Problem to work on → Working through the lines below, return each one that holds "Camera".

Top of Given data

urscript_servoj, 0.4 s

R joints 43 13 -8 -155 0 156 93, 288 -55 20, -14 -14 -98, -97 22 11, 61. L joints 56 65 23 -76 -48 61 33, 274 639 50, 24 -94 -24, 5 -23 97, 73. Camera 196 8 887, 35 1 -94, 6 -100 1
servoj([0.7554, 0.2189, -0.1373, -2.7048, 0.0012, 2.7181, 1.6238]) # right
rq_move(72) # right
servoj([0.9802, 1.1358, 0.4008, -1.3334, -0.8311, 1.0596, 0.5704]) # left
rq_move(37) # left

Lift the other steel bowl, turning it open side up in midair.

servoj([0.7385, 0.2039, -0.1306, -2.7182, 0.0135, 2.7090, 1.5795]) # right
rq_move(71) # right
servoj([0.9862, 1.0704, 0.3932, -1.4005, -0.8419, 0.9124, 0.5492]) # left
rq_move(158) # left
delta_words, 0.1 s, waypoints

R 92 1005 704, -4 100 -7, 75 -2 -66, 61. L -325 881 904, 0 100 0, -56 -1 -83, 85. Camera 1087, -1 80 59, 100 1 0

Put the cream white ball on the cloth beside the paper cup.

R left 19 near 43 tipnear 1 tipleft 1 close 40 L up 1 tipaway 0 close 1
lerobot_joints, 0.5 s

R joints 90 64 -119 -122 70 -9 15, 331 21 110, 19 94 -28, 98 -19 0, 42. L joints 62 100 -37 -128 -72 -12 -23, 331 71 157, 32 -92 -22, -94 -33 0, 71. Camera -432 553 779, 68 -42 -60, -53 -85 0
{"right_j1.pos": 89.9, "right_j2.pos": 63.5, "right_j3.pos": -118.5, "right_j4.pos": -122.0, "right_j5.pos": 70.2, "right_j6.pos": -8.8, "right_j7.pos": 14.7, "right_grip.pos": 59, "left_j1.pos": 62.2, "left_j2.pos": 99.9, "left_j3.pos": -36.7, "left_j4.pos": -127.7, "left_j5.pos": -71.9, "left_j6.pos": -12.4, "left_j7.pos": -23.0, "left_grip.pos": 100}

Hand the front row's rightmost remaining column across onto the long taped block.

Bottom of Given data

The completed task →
R joints 43 13 -8 -155 0 156 93, 288 -55 20, -14 -14 -98, -97 22 11, 61. L joints 56 65 23 -76 -48 61 33, 274 639 50, 24 -94 -24, 5 -23 97, 73. Camera 196 8 887, 35 1 -94, 6 -100 1
R 92 1005 704, -4 100 -7, 75 -2 -66, 61. L -325 881 904, 0 100 0, -56 -1 -83, 85. Camera 1087, -1 80 59, 100 1 0
R joints 90 64 -119 -122 70 -9 15, 331 21 110, 19 94 -28, 98 -19 0, 42. L joints 62 100 -37 -128 -72 -12 -23, 331 71 157, 32 -92 -22, -94 -33 0, 71. Camera -432 553 779, 68 -42 -60, -53 -85 0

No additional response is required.